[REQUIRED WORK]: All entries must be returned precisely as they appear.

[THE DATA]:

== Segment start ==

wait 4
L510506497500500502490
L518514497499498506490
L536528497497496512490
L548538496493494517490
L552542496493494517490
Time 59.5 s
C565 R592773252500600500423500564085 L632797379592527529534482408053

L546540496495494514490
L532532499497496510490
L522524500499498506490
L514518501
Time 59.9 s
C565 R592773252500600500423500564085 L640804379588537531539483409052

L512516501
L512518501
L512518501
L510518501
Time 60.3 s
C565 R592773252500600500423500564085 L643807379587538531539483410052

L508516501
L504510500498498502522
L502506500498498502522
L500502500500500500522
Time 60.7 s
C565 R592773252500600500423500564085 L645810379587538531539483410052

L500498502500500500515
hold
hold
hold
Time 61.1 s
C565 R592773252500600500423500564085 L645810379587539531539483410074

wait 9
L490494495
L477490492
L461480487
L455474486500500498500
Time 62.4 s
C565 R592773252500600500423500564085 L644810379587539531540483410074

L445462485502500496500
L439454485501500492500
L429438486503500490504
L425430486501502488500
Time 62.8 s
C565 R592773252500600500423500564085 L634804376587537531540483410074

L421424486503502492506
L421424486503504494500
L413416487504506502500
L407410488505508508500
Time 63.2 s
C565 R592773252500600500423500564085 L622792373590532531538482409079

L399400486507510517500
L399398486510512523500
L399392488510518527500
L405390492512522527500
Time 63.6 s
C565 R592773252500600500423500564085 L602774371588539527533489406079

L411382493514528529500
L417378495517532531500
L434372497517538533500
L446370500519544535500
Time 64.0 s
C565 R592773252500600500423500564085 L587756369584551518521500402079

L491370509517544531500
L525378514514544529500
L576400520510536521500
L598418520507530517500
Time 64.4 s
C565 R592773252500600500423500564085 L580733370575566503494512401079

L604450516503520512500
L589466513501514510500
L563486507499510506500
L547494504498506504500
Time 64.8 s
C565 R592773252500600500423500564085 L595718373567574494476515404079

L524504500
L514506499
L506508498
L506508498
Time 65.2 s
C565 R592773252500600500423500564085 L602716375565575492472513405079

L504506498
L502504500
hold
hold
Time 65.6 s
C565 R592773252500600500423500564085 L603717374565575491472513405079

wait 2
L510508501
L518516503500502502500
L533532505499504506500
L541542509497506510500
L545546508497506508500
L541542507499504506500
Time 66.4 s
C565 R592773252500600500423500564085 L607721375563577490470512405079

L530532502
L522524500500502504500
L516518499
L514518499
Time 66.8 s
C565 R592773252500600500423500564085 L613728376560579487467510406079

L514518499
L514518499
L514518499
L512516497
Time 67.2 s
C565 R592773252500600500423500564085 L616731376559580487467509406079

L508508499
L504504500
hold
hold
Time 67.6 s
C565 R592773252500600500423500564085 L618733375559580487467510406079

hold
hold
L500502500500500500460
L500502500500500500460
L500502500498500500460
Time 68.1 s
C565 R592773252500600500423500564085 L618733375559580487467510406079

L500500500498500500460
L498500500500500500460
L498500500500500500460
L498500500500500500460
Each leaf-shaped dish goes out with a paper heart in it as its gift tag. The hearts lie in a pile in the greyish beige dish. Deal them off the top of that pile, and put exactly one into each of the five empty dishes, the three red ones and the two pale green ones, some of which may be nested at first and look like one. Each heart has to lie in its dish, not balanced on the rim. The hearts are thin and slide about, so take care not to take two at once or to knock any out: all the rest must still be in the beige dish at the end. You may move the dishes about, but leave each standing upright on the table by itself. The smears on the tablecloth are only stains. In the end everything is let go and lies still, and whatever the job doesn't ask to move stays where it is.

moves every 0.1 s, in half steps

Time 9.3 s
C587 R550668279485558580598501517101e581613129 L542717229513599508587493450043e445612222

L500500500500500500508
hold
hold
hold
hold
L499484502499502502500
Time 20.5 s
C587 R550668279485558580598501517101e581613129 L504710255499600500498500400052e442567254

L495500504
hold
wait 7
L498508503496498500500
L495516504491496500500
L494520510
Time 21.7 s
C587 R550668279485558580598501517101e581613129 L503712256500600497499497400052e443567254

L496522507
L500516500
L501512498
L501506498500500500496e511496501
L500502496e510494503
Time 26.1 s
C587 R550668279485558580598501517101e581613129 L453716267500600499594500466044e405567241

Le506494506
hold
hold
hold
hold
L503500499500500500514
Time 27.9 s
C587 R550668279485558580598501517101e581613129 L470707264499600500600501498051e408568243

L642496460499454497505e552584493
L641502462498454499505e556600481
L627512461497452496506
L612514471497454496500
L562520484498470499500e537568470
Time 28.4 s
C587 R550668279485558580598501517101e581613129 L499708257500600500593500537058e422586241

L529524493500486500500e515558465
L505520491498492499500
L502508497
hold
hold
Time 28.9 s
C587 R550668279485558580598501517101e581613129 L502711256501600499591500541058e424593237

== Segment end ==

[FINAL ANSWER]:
wait 4
L510506497500500502490
L518514497499498506490
L536528497497496512490
L548538496493494517490
L552542496493494517490
Time 59.5 s
C565 R592773252500600500423500564085 L632797379592527529534482408053

L546540496495494514490
L532532499497496510490
L522524500499498506490
L514518501
Time 59.9 s
C565 R592773252500600500423500564085 L640804379588537531539483409052

L512516501
L512518501
L512518501
L510518501
Time 60.3 s
C565 R592773252500600500423500564085 L643807379587538531539483410052

L508516501
L504510500498498502522
L502506500498498502522
L500502500500500500522
Time 60.7 s
C565 R592773252500600500423500564085 L645810379587538531539483410052

L500498502500500500515
hold
hold
hold
Time 61.1 s
C565 R592773252500600500423500564085 L645810379587539531539483410074

wait 9
L490494495
L477490492
L461480487
L455474486500500498500
Time 62.4 s
C565 R592773252500600500423500564085 L644810379587539531540483410074

L445462485502500496500
L439454485501500492500
L429438486503500490504
L425430486501502488500
Time 62.8 s
C565 R592773252500600500423500564085 L634804376587537531540483410074

L421424486503502492506
L421424486503504494500
L413416487504506502500
L407410488505508508500
Time 63.2 s
C565 R592773252500600500423500564085 L622792373590532531538482409079

L399400486507510517500
L399398486510512523500
L399392488510518527500
L405390492512522527500
Time 63.6 s
C565 R592773252500600500423500564085 L602774371588539527533489406079

L411382493514528529500
L417378495517532531500
L434372497517538533500
L446370500519544535500
Time 64.0 s
C565 R592773252500600500423500564085 L587756369584551518521500402079

L491370509517544531500
L525378514514544529500
L576400520510536521500
L598418520507530517500
Time 64.4 s
C565 R592773252500600500423500564085 L580733370575566503494512401079

L604450516503520512500
L589466513501514510500
L563486507499510506500
L547494504498506504500
Time 64.8 s
C565 R592773252500600500423500564085 L595718373567574494476515404079

L524504500
L514506499
L506508498
L506508498
Time 65.2 s
C565 R592773252500600500423500564085 L602716375565575492472513405079

L504506498
L502504500
hold
hold
Time 65.6 s
C565 R592773252500600500423500564085 L603717374565575491472513405079

wait 2
L510508501
L518516503500502502500
L533532505499504506500
L541542509497506510500
L545546508497506508500
L541542507499504506500
Time 66.4 s
C565 R592773252500600500423500564085 L607721375563577490470512405079

L530532502
L522524500500502504500
L516518499
L514518499
Time 66.8 s
C565 R592773252500600500423500564085 L613728376560579487467510406079

L514518499
L514518499
L514518499
L512516497
Time 67.2 s
C565 R592773252500600500423500564085 L616731376559580487467509406079

L508508499
L504504500
hold
hold
Time 67.6 s
C565 R592773252500600500423500564085 L618733375559580487467510406079

hold
hold
L500502500500500500460
L500502500500500500460
L500502500498500500460
Time 68.1 s
C565 R592773252500600500423500564085 L618733375559580487467510406079

L500500500498500500460
L498500500500500500460
L498500500500500500460
L498500500500500500460
Each leaf-shaped dish goes out with a paper heart in it as its gift tag. The hearts lie in a pile in the greyish beige dish. Deal them off the top of that pile, and put exactly one into each of the five empty dishes, the three red ones and the two pale green ones, some of which may be nested at first and look like one. Each heart has to lie in its dish, not balanced on the rim. The hearts are thin and slide about, so take care not to take two at once or to knock any out: all the rest must still be in the beige dish at the end. You may move the dishes about, but leave each standing upright on the table by itself. The smears on the tablecloth are only stains. In the end everything is let go and lies still, and whatever the job doesn't ask to move stays where it is.

moves every 0.1 s, in half steps

Time 9.3 s
C587 R550668279485558580598501517101e581613129 L542717229513599508587493450043e445612222

L500500500500500500508
hold
hold
hold
hold
L499484502499502502500
Time 20.5 s
C587 R550668279485558580598501517101e581613129 L504710255499600500498500400052e442567254

L495500504
hold
wait 7
L498508503496498500500
L495516504491496500500
L494520510
Time 21.7 s
C587 R550668279485558580598501517101e581613129 L503712256500600497499497400052e443567254

L496522507
L500516500
L501512498
L501506498500500500496e511496501
L500502496e510494503
Time 26.1 s
C587 R550668279485558580598501517101e581613129 L453716267500600499594500466044e405567241

Le506494506
hold
hold
hold
hold
L503500499500500500514
Time 27.9 s
C587 R550668279485558580598501517101e581613129 L470707264499600500600501498051e408568243

L642496460499454497505e552584493
L641502462498454499505e556600481
L627512461497452496506
L612514471497454496500
L562520484498470499500e537568470
Time 28.4 s
C587 R550668279485558580598501517101e581613129 L499708257500600500593500537058e422586241

L529524493500486500500e515558465
L505520491498492499500
L502508497
hold
hold
Time 28.9 s
C587 R550668279485558580598501517101e581613129 L502711256501600499591500541058e424593237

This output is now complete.